8

The goal is to make an app which can recognize egg markings, for example 0-DE-134461. I tried both Tesseract and the Google Vision API on the following images. The results from both OCR engines are disastrous.

German Egg Spanish Egg

0-DE-46042

Tesseract → ""
Google Vision API → " 2 "

3-ES08234-25591

Tesseract → ""
Google Vision API → " Es1234-2SS ) R SHAH That is part "

Cropped

I manually cropped the images with Photoshop.

German Egg - Cropped Spanish Egg - Cropped

0-DE-46042

Tesseract → ""
Google Vision API → ""

3-ES08234-25591

Tesseract → "3ΓÇöE503ΓÇÿ234-gg"
Google Vision API → " -ESOT23-2559 ) "

Thresholded

I color-selected the text on both eggs manually with Photoshop and removed the background. German Egg - Thresholded Spanish Egg - Thresholded

0-DE-46042

Tesseract → "OΓÇöDEΓÇö46042"
Google Vision API → " O-DE-46042 "

3-ES08234-25591

Tesseract → ""
Google Vision API → " 3-ESO8234-9 "

Removing the circular warp?

I would assume that the last preprocessing step should be removing the circular warp, but I wouldn't know how to do that manually using Photoshop, let alone automating that.


My questions

  • Am I heading in the right direction?
  • Are my preprocessing steps correct?
  • What would be the approach to automate these steps in, say, OpenCV?

Extra info

The command I used to get the tesseract OCR results:

λ tesseract {egg_picture}.jpg --psm 7 stdout

The tesseract version:

λ tesseract --version
tesseract 4.0.0-alpha.20170804
 leptonica-1.74.4
  libgif 4.1.6(?) : libjpeg 8d (libjpeg-turbo 1.5.0) : libpng 1.6.20 : libtiff 4.0.6 : zlib 1.2.8 : libwebp 0.4.3 : libopenjp2 2.1.

Platform: Windows 10


Edit 1

I applied adaptive thresholding on some egg marking images with OpenCV. These are the results so far:

IMG A (edit 1) IMG C (edit 1) IMG B (edit 1) IMG H (edit 1) IMG D (edit 1) IMG E (edit 1) IMG G (edit 1) IMG I (edit 1)

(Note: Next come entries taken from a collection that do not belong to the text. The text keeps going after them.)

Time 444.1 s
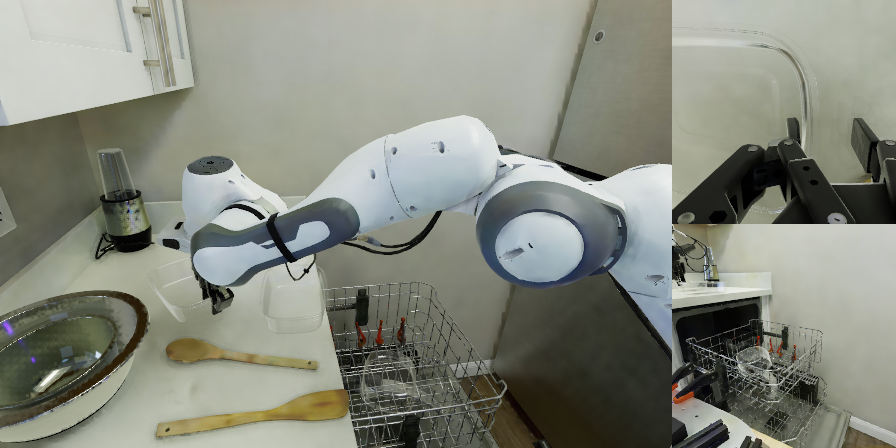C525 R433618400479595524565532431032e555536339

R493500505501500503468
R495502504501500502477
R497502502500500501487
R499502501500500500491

However, there's still lots of noise. I'm struggling to adjust the parameters so that it works well across different images.


Tomasito665
  • 1,188
  • 1
  • 12
  • 24
  • yes, I think you'll have to correct the circular warp. For color thresholding I would try HSV color-space, but not sure whether the red (font) and the orange (egg) are far away enough... – Micka Sep 01 '17 at 09:54
  • For correcting the circular wrap you can apply homography. You just have to map points lying on a curved line to a line parallel to the top-left point(for upper surface, similarly you can do for bottom surface). Now detecting the points lying on a curved surface from a binary image should not be a difficult task – Optimus 1072 Sep 01 '17 at 14:07
  • 1
    https://developers.googleblog.com/2017/09/how-machine-learning-with-tensorflow.html – rmtheis Oct 28 '17 at 13:15

1 Answers1

2

I have a suggestion.

I tried applying local histogram equalization for all the three channels in the BGR color space and then merged them.

Result:

enter image description here

enter image description here

With the details in the image more enhanced you can think about preprocessing on these images.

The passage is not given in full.